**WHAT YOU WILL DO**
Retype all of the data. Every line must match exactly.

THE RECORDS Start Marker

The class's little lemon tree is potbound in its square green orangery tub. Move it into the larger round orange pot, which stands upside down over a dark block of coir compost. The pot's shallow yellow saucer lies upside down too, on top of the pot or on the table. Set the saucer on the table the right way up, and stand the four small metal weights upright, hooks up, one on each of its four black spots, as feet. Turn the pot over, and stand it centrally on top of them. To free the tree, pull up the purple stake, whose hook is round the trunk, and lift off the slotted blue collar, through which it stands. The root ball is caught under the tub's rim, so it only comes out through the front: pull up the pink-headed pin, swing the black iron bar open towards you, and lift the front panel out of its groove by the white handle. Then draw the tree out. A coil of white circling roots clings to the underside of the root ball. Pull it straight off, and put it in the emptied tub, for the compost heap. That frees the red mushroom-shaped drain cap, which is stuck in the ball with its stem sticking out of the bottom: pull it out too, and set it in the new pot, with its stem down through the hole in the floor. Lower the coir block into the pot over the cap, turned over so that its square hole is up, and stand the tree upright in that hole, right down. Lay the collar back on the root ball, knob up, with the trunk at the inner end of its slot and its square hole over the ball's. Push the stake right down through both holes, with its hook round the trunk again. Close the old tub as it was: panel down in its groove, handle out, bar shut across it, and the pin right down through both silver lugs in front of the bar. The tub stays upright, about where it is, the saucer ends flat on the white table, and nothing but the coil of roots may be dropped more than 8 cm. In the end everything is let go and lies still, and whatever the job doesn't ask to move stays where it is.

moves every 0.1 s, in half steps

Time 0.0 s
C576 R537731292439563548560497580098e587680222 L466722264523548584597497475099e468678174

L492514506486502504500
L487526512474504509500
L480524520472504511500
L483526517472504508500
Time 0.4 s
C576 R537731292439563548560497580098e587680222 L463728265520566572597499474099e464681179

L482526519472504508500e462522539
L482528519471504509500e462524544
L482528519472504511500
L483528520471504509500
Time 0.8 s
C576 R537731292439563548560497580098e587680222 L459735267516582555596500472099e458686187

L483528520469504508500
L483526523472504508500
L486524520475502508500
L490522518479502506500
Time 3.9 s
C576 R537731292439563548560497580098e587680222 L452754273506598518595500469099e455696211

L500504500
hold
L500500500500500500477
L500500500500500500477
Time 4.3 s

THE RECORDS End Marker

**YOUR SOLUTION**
The class's little lemon tree is potbound in its square green orangery tub. Move it into the larger round orange pot, which stands upside down over a dark block of coir compost. The pot's shallow yellow saucer lies upside down too, on top of the pot or on the table. Set the saucer on the table the right way up, and stand the four small metal weights upright, hooks up, one on each of its four black spots, as feet. Turn the pot over, and stand it centrally on top of them. To free the tree, pull up the purple stake, whose hook is round the trunk, and lift off the slotted blue collar, through which it stands. The root ball is caught under the tub's rim, so it only comes out through the front: pull up the pink-headed pin, swing the black iron bar open towards you, and lift the front panel out of its groove by the white handle. Then draw the tree out. A coil of white circling roots clings to the underside of the root ball. Pull it straight off, and put it in the emptied tub, for the compost heap. That frees the red mushroom-shaped drain cap, which is stuck in the ball with its stem sticking out of the bottom: pull it out too, and set it in the new pot, with its stem down through the hole in the floor. Lower the coir block into the pot over the cap, turned over so that its square hole is up, and stand the tree upright in that hole, right down. Lay the collar back on the root ball, knob up, with the trunk at the inner end of its slot and its square hole over the ball's. Push the stake right down through both holes, with its hook round the trunk again. Close the old tub as it was: panel down in its groove, handle out, bar shut across it, and the pin right down through both silver lugs in front of the bar. The tub stays upright, about where it is, the saucer ends flat on the white table, and nothing but the coil of roots may be dropped more than 8 cm. In the end everything is let go and lies still, and whatever the job doesn't ask to move stays where it is.

moves every 0.1 s, in half steps

Time 0.0 s
C576 R537731292439563548560497580098e587680222 L466722264523548584597497475099e468678174

L492514506486502504500
L487526512474504509500
L480524520472504511500
L483526517472504508500
Time 0.4 s
C576 R537731292439563548560497580098e587680222 L463728265520566572597499474099e464681179

L482526519472504508500e462522539
L482528519471504509500e462524544
L482528519472504511500
L483528520471504509500
Time 0.8 s
C576 R537731292439563548560497580098e587680222 L459735267516582555596500472099e458686187

L483528520469504508500
L483526523472504508500
L486524520475502508500
L490522518479502506500
Time 3.9 s
C576 R537731292439563548560497580098e587680222 L452754273506598518595500469099e455696211

L500504500
hold
L500500500500500500477
L500500500500500500477
Time 4.3 s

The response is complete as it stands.